The drying technique used for the dehydration of fruits, grains, vegetables, meat and fish has been used for hundreds of years in a poorly technified way, and the best known method is open solar drying or natural solar dryer. 

This drying has limitations such as lack of control over the drying process, which can cause excessive drying, loss of germination grains and nutritional changes; lack of uniformity of drying, contamination by fungi, bacteria, rodents, birds or insects, weather conditions and because the speed of drying is slow and the products cannot be dried overnight must be collected and redistributed, causing loss of quality and price of the product 

This project proposes a hybrid system of heating air by biomass combustion and solar radiation, for the drying of cassava. This increases the speed of drying by the use of complementary thermal sources and continuity also through the use of paraffin (phase change material) as thermal energy storage.

The prototype was built in the city of Montería (Colombia) combining a solar collector with paraffin and a rice husk biomass burner, to take advantage of the waste from the rice industry. Rice husk obviously has environmental advantages over other fuels, particularly in reducing sulphur and particulate emissions, and a neutral CO2 cycle, without contributing to the greenhouse effect.

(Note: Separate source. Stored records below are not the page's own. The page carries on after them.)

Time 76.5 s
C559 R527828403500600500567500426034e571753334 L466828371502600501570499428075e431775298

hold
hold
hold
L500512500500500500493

• The solar collector was designed to heat air to dry 5 kg of cassava, with 33 cl aluminum cans filled with white paraffin, in order to increase the efficiency of the collectors.
• The biomass burner had a heat exchanger with an exchange area to keep the drying temperature at 70°C.
• A data acquisition system captures temperatures in the collectors and the dryer, as well as humidity relative to the dryer’s inlet and outlet. 

With a drying temperature of 70 °, a yucca with initial humidity of 62% approx. During the first 5 hours, the drying speed was constant and decreased to 15 hrs. where the surface film of the liquid has completely evaporated.

The construction of the hybrid system used a centrifugal fan of 0.5 Kw that provides drying air with the engine to meet a maximum air flow in the system of 3200 m3/h. The fan was attached to the collectors through a PVC pipe.

Each collector was built with a box of oak painted black with a thickness of 2 cm and area of just over 1 m2, an aluminum absorbing plate of 0.7 mm thick black color (to absorb the most solar radiation) and a transparent glass cover 77x137.1 mm and 4 mm thick. 

Inside each of the solar collectors are located 33 cl aluminum cans filled with white paraffin.